Treatment of Osteoporosis
Candidates requiring treatment for osteoporosis include [28]:
Drugs approved for postmenopausal osteoporosis have been listed along with their dosage in Table 5 and their possible effects on fracture risk reduction have been mentioned in Table 6. Concomitant use of anti-osteoporotic drugs was thought to reduce the fracture risk better than using a single drug [29]. However, further studies have led to the non-recommendation of this practice [30]. The sequential use of drugs, first the anabolic group followed by the anti resorptive drugs has been found to be beneficial for patients [31].
BMD in progression of the treatment
BMD may be used for the prognosis and the follow-up of the treatment of osteoporosis. The treatment is said to have failed if there is substantial fall in the BMD or any fracture occurrence.
Operative treatment for osteoporosis
Most commonly occurring fractures are the vertebral fractures and there has always been a difference of opinion regarding the management of the same.

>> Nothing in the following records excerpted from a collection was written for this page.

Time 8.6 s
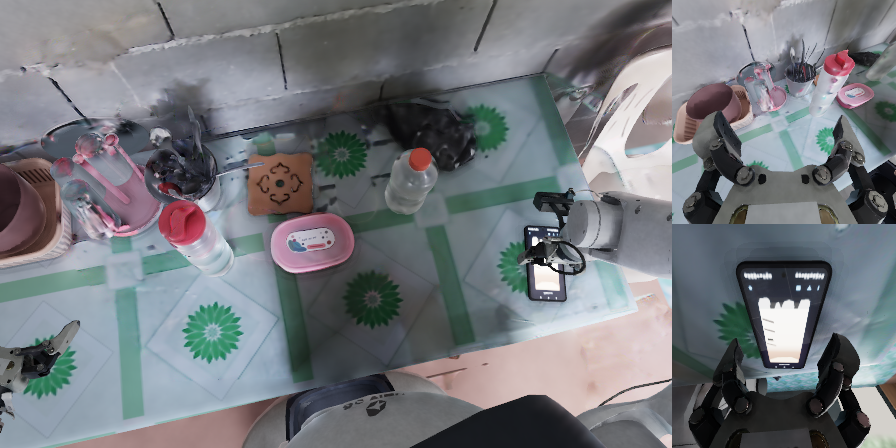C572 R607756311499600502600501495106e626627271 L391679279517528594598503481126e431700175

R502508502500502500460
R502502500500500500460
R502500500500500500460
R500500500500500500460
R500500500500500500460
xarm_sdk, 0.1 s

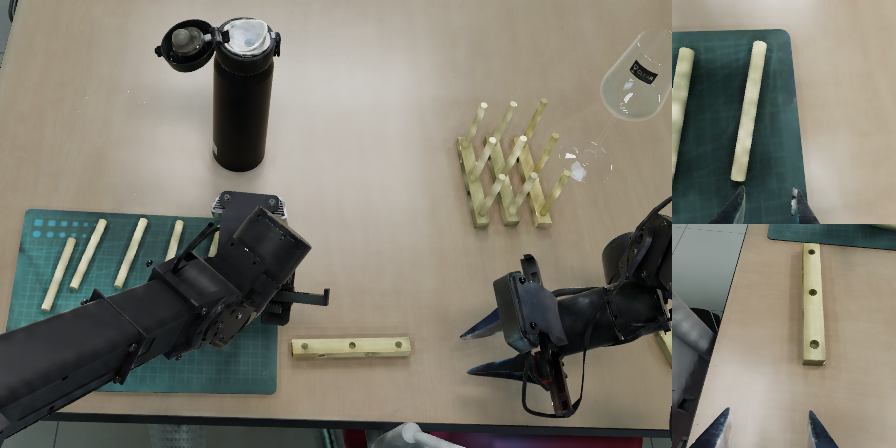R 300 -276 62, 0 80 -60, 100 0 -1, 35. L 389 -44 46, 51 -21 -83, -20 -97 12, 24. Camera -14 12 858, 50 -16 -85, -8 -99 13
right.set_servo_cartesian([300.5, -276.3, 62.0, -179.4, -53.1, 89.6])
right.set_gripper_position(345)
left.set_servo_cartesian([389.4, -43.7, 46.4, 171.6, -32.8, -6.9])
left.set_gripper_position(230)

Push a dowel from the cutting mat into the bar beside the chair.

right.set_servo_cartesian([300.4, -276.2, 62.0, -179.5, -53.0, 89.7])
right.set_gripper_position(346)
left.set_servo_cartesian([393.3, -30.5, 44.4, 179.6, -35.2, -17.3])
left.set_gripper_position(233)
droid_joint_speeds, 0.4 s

Vertebroplasty though decreases the pain instantly but doesn’t increase the vertebral height to normal whereas, Kyphoplasty increases the vertebral height along with the reduction in the pain but is expensive [32- 36]. The surgeon should be careful in the fixation of the other fractures by using locking plates and HA coated implants to provide a stable fixation.
Conclusion
The incidence of postmenopausal osteoporosis is on the rise and one should be careful in the management and suitable pharmacotherapy should be given which is tailor made for each and every patient.